Плач, плач! De profundis, которое мне, столь преданно любящему его создателя, представляется беспримерным. Но разве с точки зрения творческой, музыкально-исторической и с точки зрения достигнутого личного совершенства нет здесь прямой торжествующей победной связи со страшным даром возмездия и искупления? Не есть ли это пресловутый «прорыв», так часто фигурировавший как проблема, как парадоксальная возможность в нескончаемых наших обсуждениях судеб искусства, его нынешнего состояния, — новообретение, не хочу произносить этого слова, но скажу точности ради: реконструкция выражения, наивысшего и глубочайшего самоизъявления чувства на той ступени духовности и строгости формы, которая неизбежно должна была быть достигнута, чтобы холодный расчет обернулся экспрессивнейшим криком души, чтобы эта безотчетно доверчивая человечность стала свершением?
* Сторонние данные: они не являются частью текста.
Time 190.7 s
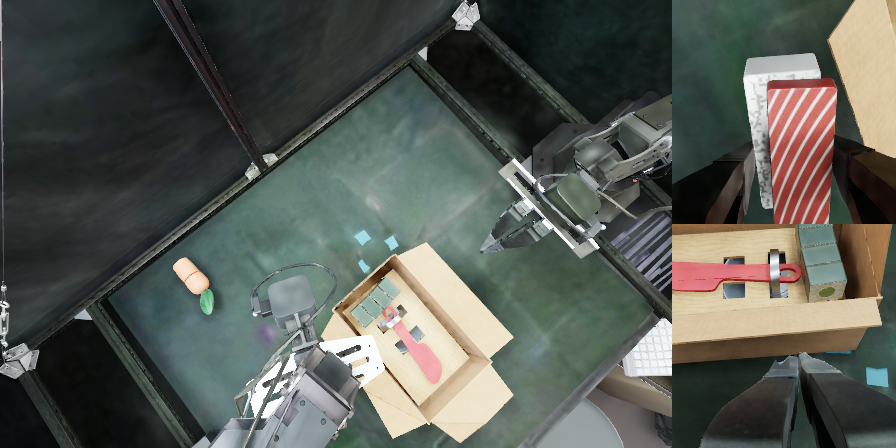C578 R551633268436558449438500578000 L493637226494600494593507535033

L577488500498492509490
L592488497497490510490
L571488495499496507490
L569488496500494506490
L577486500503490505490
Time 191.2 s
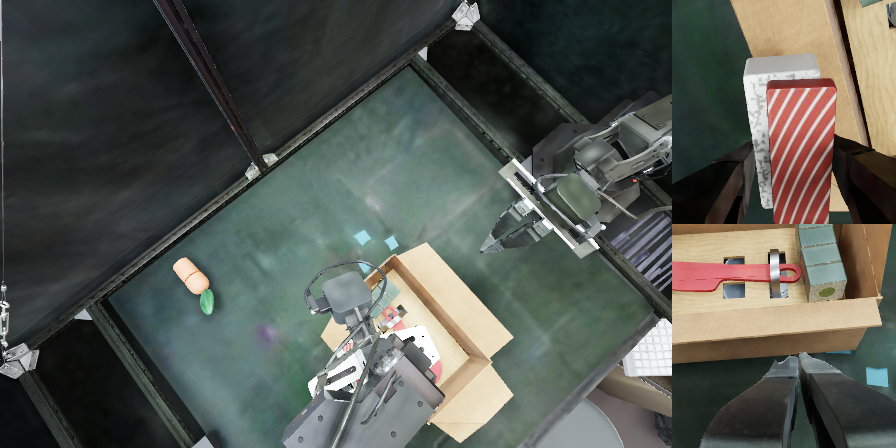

Я облекаю в вопросы то, что является всего-навсего описанием факта, равно объясняющегося как содержанием, гак и формой творения. Этот плач — а именно: о вечном, неисчерпаемо горьком человеческом плаче, о мучительном ессе homo идет здесь речь, — этот плач есть выражение как таковое; можно смело сказать, что всякое выражение по сути своей — плач, так же, как музыка, поскольку она осознает себя как выражение, на заре новейшей своей истории становится плачем и «Lasciatemi morire» 1, плачем Ариадны и тихо вторящим ей жалобным пением нимф. Недаром Фаустова кантата стилистически столь явно и несомненно примыкает к Монтеверди и семнадцатому столетию, когда музыка — опять-таки недаром — была до манерности пристрастна к отголоску, к эхо: эхо, голос природы, отвечающий на звук человеческого голоса, и разоблачение его как природного звука — это и есть жалоба, плач, сокрушенное «ах, да» природы над человеком и искусительное возвещение о его одиночестве, — так же, как, наоборот, жалобная песнь нимф сродни отголоску природы. В последнем и величайшем творении Леверкюна эхо — этот любимый прием эпохи барокко — часто с несказанной тоской применяется композитором.

1 Дайте мне умереть (итал.).

Титаническая эта жалоба, говорю я, этот плач неизбежно должен был стать экспрессивным творением, выражением чувств, почему он и стал песнью освобождения, подобно тому, как старая музыка, к которой в нем переброшен мост через века, стремилась обрести свободу выражения. Только что диалектический процесс (благодаря которому — на определенной ступени развития, обусловившей это произведение — строжайшая связанность оборачивается вольным голосом наивысшей страсти, порождает свободу), этот процесс в своем логическом развитии бесконечно сложнее, бесконечно поразительнее, чем во времена мадригалистов. Здесь я хочу отослать читателя к разговору между Адрианом и мной, состоявшемуся в Бюхеле в день свадьбы его сестры, когда мы с ним ходили взад и вперед по берегу Коровьего Корыта и он, страдая от головной боли, развивал мне свою идею «строгого стиля» по примеру того, как в пеоне «О любимая, как ты зла» мелодия и гармония всецело определены разработкой пятизвучного основного мотива, символического сочетания букв heaees. Он указал мне тогда на магический квадрат музыкального стиля или техники, создающей предельное разнообразие звуковых комбинаций из одного и того же неизменного материала, так что не остается ничего нетематического, ничего, что не было бы вариацией все того же самого. Этот стиль, эта техника, утверждал он, не допускает ни единого звука, который не выполнял бы функции мотива в конструктивном целом, — так что ни одной свободной ноты более не существует.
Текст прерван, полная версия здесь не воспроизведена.